The published outcomes are, by the standards of any evidence-based intervention, remarkable. Reductions in self-reported pain ranging from twenty to forty percent. Reductions in anxiety and depression on standard clinical scales. Measurable changes in brain structure on MRI — denser grey matter in the hippocampus, less in the amygdala. The first studies were small. The replications, run since the early 2000s, are not.

Whether the gains are because the Buddhism was stripped or despite the Buddhism being stripped is the live debate. Kabat-Zinn himself has been increasingly explicit, in his later writing, that the dharma is doing the work — that MBSR is, in his term, a Trojan horse. The horse is in the city. The students are practising the same things Pema Chödrön and Thich Nhat Hanh and Tara Brach and Jack Kornfield teach in their explicitly Buddhist programmes.

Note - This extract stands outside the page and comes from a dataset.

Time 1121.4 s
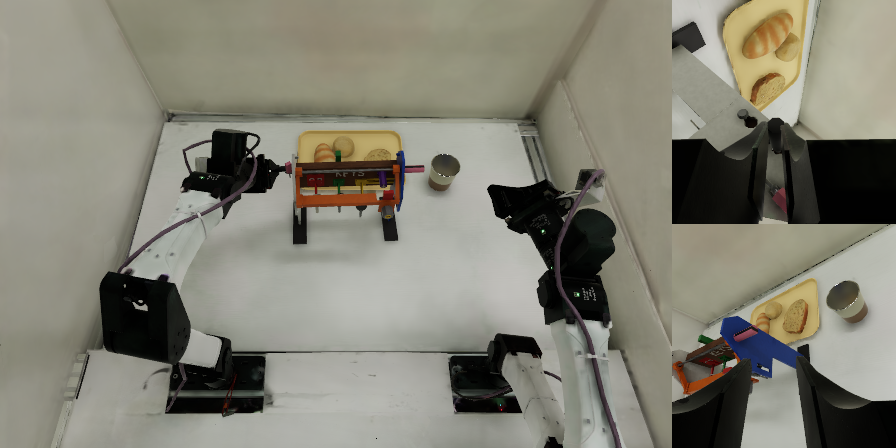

They are simply doing it under a clinical name.

Where MBSR fits in the index

Jon Kabat-Zinn's MBSR course is in our index as the secular entry point. Not because it is the deepest practice on offer — it is not — but because it is the most rigorously studied, the most reliably reproducible, and the easiest to defend to a sceptical doctor or insurance company. If you have a friend who would never read Pema Chödrön's *When Things Fall Apart* but would do an eight-week clinically-validated course, MBSR is the friend-shaped door.

What Kabat-Zinn did was a translation. Translations lose things. They also carry things across rivers that the originals could not cross. Forty-five years and several million graduates later, it is hard to argue the trade was unfavourable.